VB Insights’ figures are even more striking (albeit more liberal on data inclusion, surely).  Their recent report asserts that companies in the MarTech space garnered ~$11B in 2015, which if accurate would equal nearly half of the cumulative venture capital investment that has gone into MarTech in all prior years (~$25B).

While we are seeing a cooling off in overall VC investment and in late stage deals in particular, there are some early indicators which suggest MarTech investment is off to a good start in 2016.

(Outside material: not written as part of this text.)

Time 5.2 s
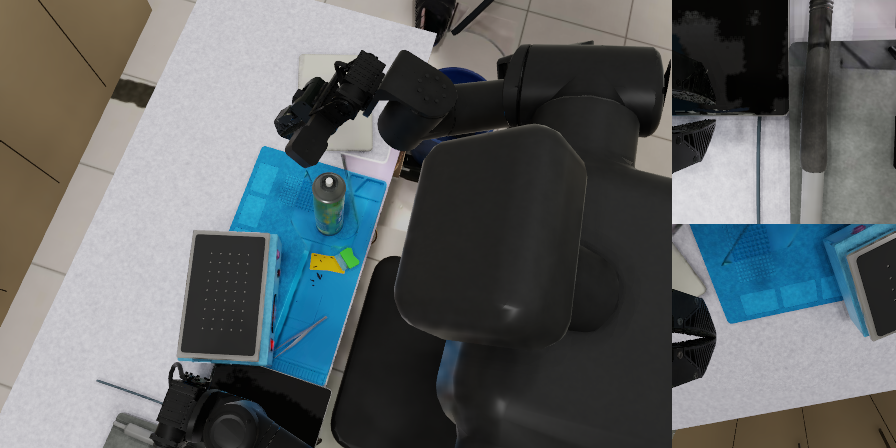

So what’s driving these numbers? A few things:

  • Demand for MarTech is growing rapidly – The combination of the rise of mobile, social, cloud tech, data proliferation and the CMO’s budget (just to name a few) is driving the need for a wide spectrum of smart marketing technology solutions to address a myriad of new situations. Enterprise spend directed toward MarTech has already increased substantially over the past few years and yet it appears the ceiling is still far from sight. According to Ashu Garg of Foundation Capital, tech spend as a percentage of total marketing spend still represents only one percent! In his 2015 Whitepaper he projects the market to grow 10x over the next 10 years.

MarTech growth

  • The scope of MarTech is expanding – Marketing technology has expanded its reach to the point where the border seems increasingly nebulous. It exists at the nexus of a growing number of stakeholders within any given organization and impacts many functional areas beyond what has traditionally been considered marketing. Many have been asking: What exactly is marketing technology? In fact, the better question might be: what isn’t marketing technology? As the overlap increases, more and more companies are getting lumped into the MarTech bucket, which could also contribute to the increasingly large figures shown at the top of this.
  • Acquirers are increasingly active – Successful exits in MarTech have become bigger and more frequent, catching the attention of many among the venture capital universe. In 2015, acquirers paid roughly $10B to acquire hundreds of MarTech companies, representing a meaningful portion of all tech M&A activity. The most acquisitive of which include the likes of Adobe, Facebook, Google and Oracle. These dollar amounts and logos are certainly contributing to the fact that VCs are opening their checkbook for MarTech companies with increasing alacrity.

In one sense, this deluge of capital inflow serves to validate the potential of the market. But in another sense, does this start to smell of overheating? How many winners can there really be? Where are we on the maturation curve?  These are questions we discuss amongst ourselves and out in the market every day.  But ultimately, we always come back to the same fundamental conclusion: the sector continues to provide enormous opportunity (and rewards) to entrepreneurs who are bringing truly differentiated and sustainable products to the market.